Breathe, I told myself, and redoubled my focus on the winding road, ignoring the fern trees that were whipping around on the downhill side like they were auditioning to be in a hurricane on the news. There were no roads as narrow as New Zealand roads, which meant that Delilah was right. If anybody came around the corner, just a little over the nonexistent center line …
I’d have rubbed my forehead with trembling fingers like somebody in a book, but my death grip on the steering wheel had other ideas. “Why would we crash?” I asked Delilah. “Because it’s raining? And we’re living in a campervan because we’re on a working holiday. A working holiday in New Zealand. That’s not homeless. That’s a dream life.”
“No, because it’s pouring,” she said. “Brilliant idea to drive to the beach. Hello? It’s a cyclone. That means a hurricane. Have you ever watched TV? Palm trees whipping in the wind much?”
“It’s raining practically everywhere in the South Island,” I reminded her as the ancient gray van did some more groaning—what was that?—and the windshield wipers slapped frantically in a futile attempt to keep up with the sheets of water. “Things aren’t flooded here, though, you notice, unlike in Fiordland. The road isn’t closed, and nobody’s evacuating over here last I checked. Onward and upward. Whoops. We turn here.” I could barely see to make the turn onto Purakaunui Bay Road, and once I did, I realized the road was gravel. That was OK, though, right? Gravel drained the water. That was the whole reason for gravel.

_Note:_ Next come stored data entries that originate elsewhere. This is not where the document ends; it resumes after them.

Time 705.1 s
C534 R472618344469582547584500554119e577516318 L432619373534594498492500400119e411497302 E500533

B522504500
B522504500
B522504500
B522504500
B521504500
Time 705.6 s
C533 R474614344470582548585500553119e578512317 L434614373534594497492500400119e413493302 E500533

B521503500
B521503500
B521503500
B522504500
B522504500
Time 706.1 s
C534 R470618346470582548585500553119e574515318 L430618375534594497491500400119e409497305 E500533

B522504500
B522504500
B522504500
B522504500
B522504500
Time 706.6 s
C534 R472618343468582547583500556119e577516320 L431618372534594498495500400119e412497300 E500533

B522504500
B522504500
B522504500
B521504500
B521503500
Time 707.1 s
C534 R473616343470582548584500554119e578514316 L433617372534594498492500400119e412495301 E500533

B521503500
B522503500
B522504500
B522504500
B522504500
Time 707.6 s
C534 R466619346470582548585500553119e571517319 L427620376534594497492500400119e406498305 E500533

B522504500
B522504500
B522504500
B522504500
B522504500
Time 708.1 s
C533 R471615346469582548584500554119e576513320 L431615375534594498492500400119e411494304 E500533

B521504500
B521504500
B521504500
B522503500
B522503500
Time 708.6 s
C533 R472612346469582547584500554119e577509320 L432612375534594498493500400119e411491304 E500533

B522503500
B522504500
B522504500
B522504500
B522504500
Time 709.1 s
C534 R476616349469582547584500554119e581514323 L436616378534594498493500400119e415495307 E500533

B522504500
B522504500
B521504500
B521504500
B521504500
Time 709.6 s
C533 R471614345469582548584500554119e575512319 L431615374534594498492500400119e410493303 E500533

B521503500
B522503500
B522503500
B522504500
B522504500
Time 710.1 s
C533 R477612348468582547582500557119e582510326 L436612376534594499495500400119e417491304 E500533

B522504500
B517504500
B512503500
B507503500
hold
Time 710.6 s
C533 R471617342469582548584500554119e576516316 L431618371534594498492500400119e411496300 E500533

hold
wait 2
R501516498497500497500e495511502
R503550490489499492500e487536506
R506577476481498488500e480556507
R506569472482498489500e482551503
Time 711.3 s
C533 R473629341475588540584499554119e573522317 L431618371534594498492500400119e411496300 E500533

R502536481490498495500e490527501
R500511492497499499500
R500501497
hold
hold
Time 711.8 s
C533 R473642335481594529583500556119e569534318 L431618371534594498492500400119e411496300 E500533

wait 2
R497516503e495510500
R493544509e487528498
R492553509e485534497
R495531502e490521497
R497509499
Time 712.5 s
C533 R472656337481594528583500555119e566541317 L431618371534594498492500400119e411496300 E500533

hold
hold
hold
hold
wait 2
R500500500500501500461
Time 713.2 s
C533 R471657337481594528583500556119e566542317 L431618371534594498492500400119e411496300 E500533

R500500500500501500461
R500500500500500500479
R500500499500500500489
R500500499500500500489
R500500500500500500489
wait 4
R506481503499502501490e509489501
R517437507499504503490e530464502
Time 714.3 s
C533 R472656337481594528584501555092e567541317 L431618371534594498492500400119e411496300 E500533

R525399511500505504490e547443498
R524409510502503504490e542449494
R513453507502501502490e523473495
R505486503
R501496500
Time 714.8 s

“I hate your new looking-on-the-bright-side thing, so you know,” Delilah said. “I liked you better when you were snarky and dark, like me.”
I inched around a hairpin curve as the headlights flickered. So did the dash illumination. The windshield wipers faltered, and my heart skipped a beat. They restarted, and I breathed again. Never mind. I could look out the window to drive if I had to, right? Right?
I thought about it for two seconds, until the horn let out a blast and startled me.
Wait. I hadn’t pressed it. Had I?
It stopped. Good. “Too bad you’re stuck with me, then,” I said. “Darkness is for teenagers who can afford it. Which you are. Sort of. Except for the affording it part. Teenagers who can existentially afford it, I guess. ‘Success consists of going from failure to failure without loss of enthusiasm.’ Winston Churchill. The guy knew something about adversity.”
“Now you’re just messing with me,” Delilah said. “The campground will probably be closed, too, or if it’s open, it’ll be a sea of mud. Also, you notice what there isn’t around here? Cafés, that’s what. Or, oh, let’s see. Anything else, job-wise, other than possibly cleaning motel rooms again, if there even are any motels. Somehow, you can always get that job, you notice? Nothing else that could employ one marginally employable barely-woman and one woman who won’t use her most valuable skills, because—why, exactly?”
“We have a campervan, though,” I said. “We don’t really need a campground.” The van did some more groaning, at least I thought that was what it was. It was hard to tell, with the rain and wind and all. The lights were still flickering, too. Could your headlights get waterlogged and short out? I had no idea. It didn’t seem possible, or everybody would constantly be driving through the rain in a blackout.
Cars can be fixed.
With what money? And out here, in the middle of possibly the most remote spot in New Zealand? Who’s going to do it?
Never mind that. “What was I saying? Oh, yeah. We don’t care about mud, or whether the campground’s closed. We have gumboots and a campervan with a toilet and fridge. If the campground’s closed, we park on the road. Who’s going to stop us, in the pouring rain? And there’s a town here, just north of where we turned off. Owaka.”
“Sounds like the teeming metropolis,” Delilah said. “I’m sure there are tons of jobs there.”
“Cafés, though, I’ll bet. Tourism is mighty. We’ll check it out as soon as it stops raining. It’s summer, it’s New Zealand, and I’m sure it’s extremely beautiful here. It’s the Catlins. Famous undiscovered beauty spot.”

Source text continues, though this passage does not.